The old arrangement, the one put in place by Khrushchev at a time when no one dreamt that the USSR would ever fall or fail, gave Russia all she needed and let Ukraine have her place on the world stage.

The EU has disturbed that when Baroness Ashton (The English Woman) carried out her pas de deux with Kiev.  It is the EU which has the expansionist mindset.

So why all this EU peacocking?  Is it because it takes the eye off the Eurozone crisis?  

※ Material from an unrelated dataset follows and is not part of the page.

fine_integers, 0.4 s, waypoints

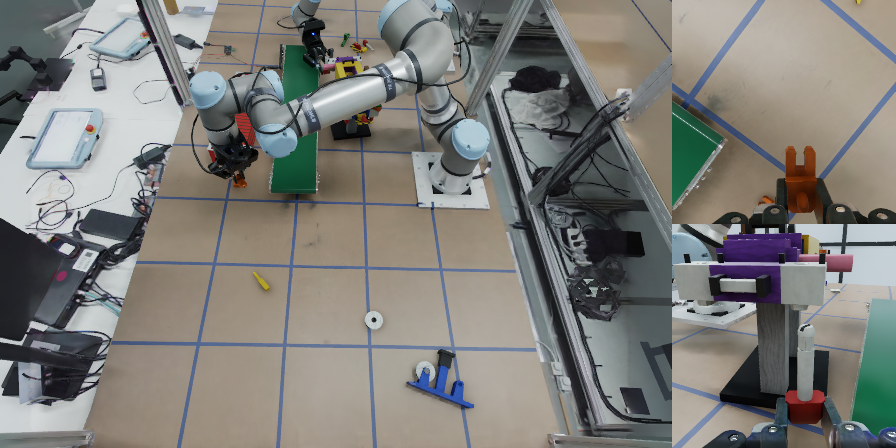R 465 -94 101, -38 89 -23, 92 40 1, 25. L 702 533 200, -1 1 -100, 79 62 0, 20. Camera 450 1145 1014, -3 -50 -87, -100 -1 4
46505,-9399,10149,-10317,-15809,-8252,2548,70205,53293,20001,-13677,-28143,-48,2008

I think so: It is an old ploy, and a dangerous one at that.

Sunday, 9 March 2014

Sevastopol

The EU has forgotten (or more likely, its unelected bureaucrats are ignorant of) the fact that Russia will hold her need for her Black Sea naval base - and the access that gives her - as vital to her interests - it is within what used to be recognised as the Russian (USSR) sphere of influence.
 
Stupid of the EU and unbelievably naive of Obama to not realise that.
 
A nation does not easily forget 25 million war dead nor which near neighbour was influential in that.
 
Putting it diplomatically.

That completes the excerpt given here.